本文原載:伏俊璉主編《寫本學研究》第一輯,商務印書館,2021年,第198-207頁。作者簡介:蒲向明,文學碩士,隴南師範高等專科學校文學與傳媒學院教授。基金項目:國家社會科學基金一般項目“絲綢之路陝甘川毗鄰區非物質文化遺產旅遊開發及其生態保護研究”(項目號:17BGL213)和隴南市社會科學研究重點項目“隴南民俗文化生態區田野調查及研究”(項目號:17LNSK03)。

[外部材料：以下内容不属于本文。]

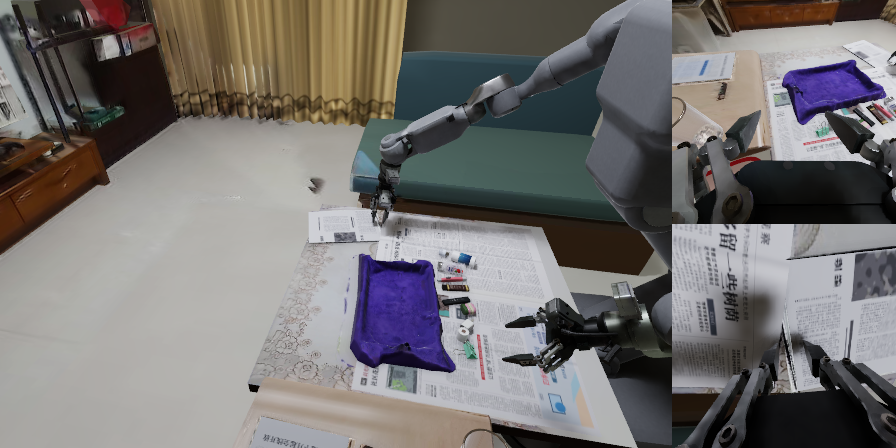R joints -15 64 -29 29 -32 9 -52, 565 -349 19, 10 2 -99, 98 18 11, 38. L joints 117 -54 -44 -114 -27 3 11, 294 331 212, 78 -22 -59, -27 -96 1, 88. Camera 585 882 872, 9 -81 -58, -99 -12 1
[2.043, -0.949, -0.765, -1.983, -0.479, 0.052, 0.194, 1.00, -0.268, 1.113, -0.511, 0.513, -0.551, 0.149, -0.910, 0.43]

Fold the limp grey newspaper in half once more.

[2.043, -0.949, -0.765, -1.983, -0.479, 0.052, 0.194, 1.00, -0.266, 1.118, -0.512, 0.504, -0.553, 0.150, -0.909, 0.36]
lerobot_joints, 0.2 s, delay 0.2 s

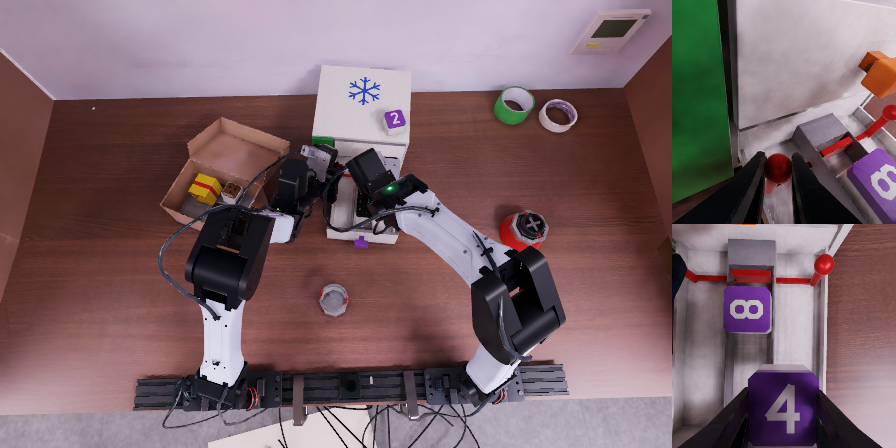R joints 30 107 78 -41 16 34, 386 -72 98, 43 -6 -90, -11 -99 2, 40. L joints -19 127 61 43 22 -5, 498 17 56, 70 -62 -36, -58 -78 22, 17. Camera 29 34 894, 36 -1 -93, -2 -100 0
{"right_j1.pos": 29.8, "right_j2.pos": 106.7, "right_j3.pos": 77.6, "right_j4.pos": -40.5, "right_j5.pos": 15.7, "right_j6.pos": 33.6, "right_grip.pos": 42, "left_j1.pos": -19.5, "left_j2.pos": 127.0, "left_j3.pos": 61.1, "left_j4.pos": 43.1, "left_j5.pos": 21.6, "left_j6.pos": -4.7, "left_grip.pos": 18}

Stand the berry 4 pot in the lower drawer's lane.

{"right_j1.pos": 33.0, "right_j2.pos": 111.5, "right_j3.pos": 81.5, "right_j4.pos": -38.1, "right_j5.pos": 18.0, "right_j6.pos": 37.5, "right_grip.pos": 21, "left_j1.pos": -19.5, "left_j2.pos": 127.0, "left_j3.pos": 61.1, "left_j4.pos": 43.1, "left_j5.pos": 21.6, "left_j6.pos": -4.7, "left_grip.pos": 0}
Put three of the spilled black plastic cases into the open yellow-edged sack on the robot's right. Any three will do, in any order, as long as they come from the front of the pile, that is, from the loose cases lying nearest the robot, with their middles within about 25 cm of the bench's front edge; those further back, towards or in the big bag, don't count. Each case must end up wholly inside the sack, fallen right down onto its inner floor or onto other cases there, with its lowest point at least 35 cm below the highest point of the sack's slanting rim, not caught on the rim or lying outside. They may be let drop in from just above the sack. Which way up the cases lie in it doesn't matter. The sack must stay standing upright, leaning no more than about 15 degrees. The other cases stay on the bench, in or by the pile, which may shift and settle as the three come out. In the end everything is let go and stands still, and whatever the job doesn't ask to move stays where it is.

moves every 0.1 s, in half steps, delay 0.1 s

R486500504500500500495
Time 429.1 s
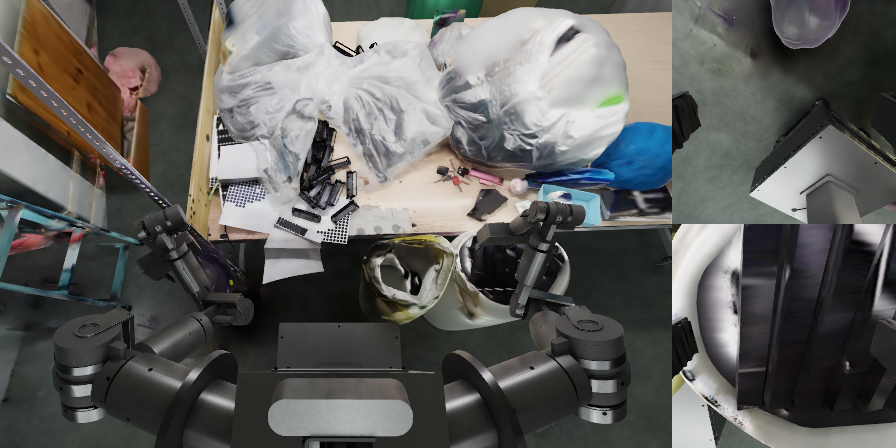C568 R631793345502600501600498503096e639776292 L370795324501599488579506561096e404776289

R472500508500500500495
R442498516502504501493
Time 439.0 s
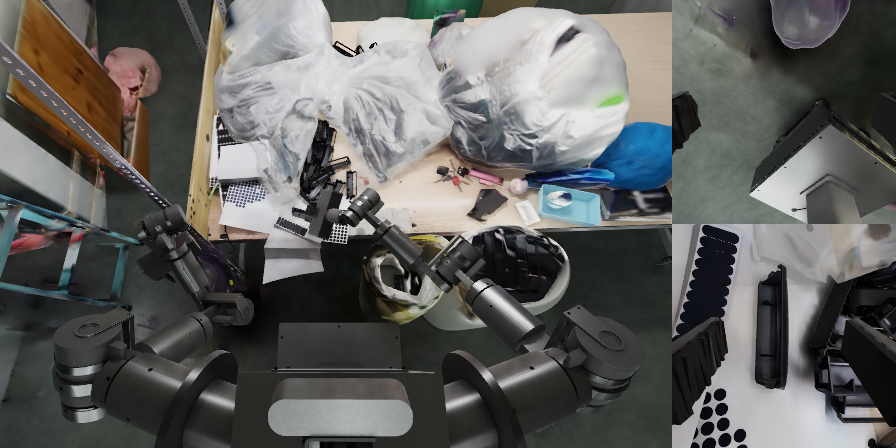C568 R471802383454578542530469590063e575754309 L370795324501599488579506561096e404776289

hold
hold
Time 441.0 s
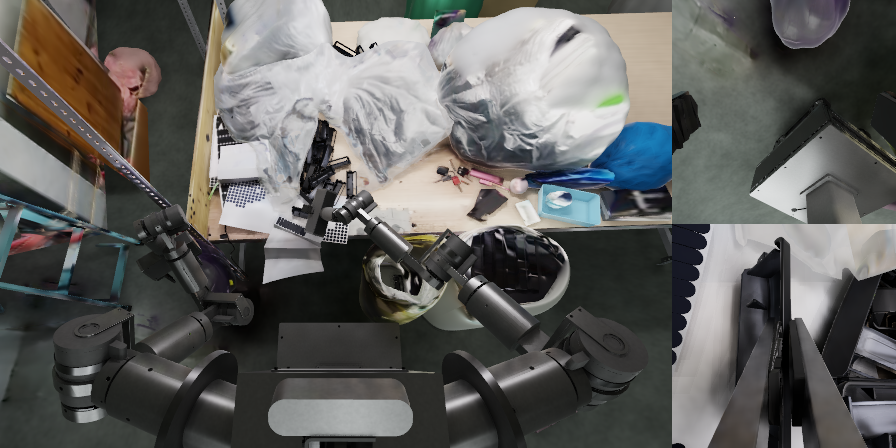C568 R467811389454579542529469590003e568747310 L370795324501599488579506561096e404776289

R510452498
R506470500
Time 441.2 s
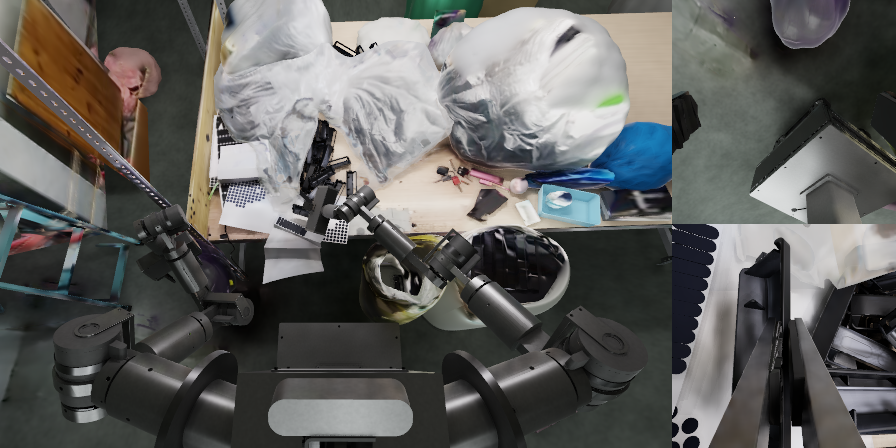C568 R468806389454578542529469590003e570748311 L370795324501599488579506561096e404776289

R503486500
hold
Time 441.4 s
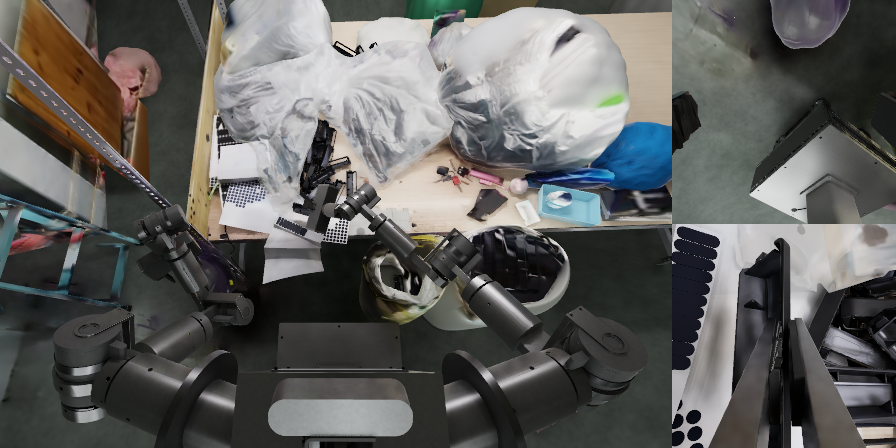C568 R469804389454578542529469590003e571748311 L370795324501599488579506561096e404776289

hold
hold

摘要:趙逵夫先生主編的《隴南金石校錄》是第一部以當今隴南市為取材範圍的金石學研究著作。該著不僅彌補了前人金石文獻收錄之不足,而且填補了今隴南市相關歷史文獻的空白,對隴南留住鄉愁、延續文化根脉意義重大。書中所錄反映隴南政治、經濟、軍事、交通等方面的碑刻題記,全面而成體系,歷史文化價值無可替代。該著對張維、馮國瑞以來特殊歷史時期隴南金石碑刻文獻輯錄尤為看重。其中所收拓片或原物照片,除文獻價值大外,其中字體美觀方面的編選原則和所得實效,也為研究中國書法演變和書法藝術發展史提供了重要資料。
關鍵詞:趙逵夫;《隴南金石校錄》;文化價值
在不同地域獨具特色的文化傳統和歷史文化遺存中,有很多文獻未見於其他載記,金石題刻和碑銘文獻於此意義重大,係重要一類。東晉常璩《華陽國志》卷12《序志》指出,對於傳統未載文獻要“廣訪博咨,流離困瘵,方資腐帛於顛牆之下,求餘光於灰塵之中,劘滅者多,故有所闕,猶愈於遺忘焉”“夫書契有五善:達道義,章法戒,通古今,表功勳,而後旌賢能”①。日本學者山内四郎認為常璩此說特別適用於金石碑銘文獻的整理②,國內學者則認為常璩所論“民之榮瘁,國之汙隆,於茲系焉”,所以金石題刻文獻素為歷代研治史學者所珍視③。趙逵夫先生新近主編出版了《隴南金石校錄》一書④,其學術追求真正達到了“廣訪博咨,流離困瘵”的境界,而具備的文化價值無疑是“達道義,章法戒,通古今,表功勳,旌賢能”。我們認為,《隴南金石校錄》是研究隴南史學、文學、文字學、書法、經學、宗教學等學科的第一手碑銘題刻文獻資料。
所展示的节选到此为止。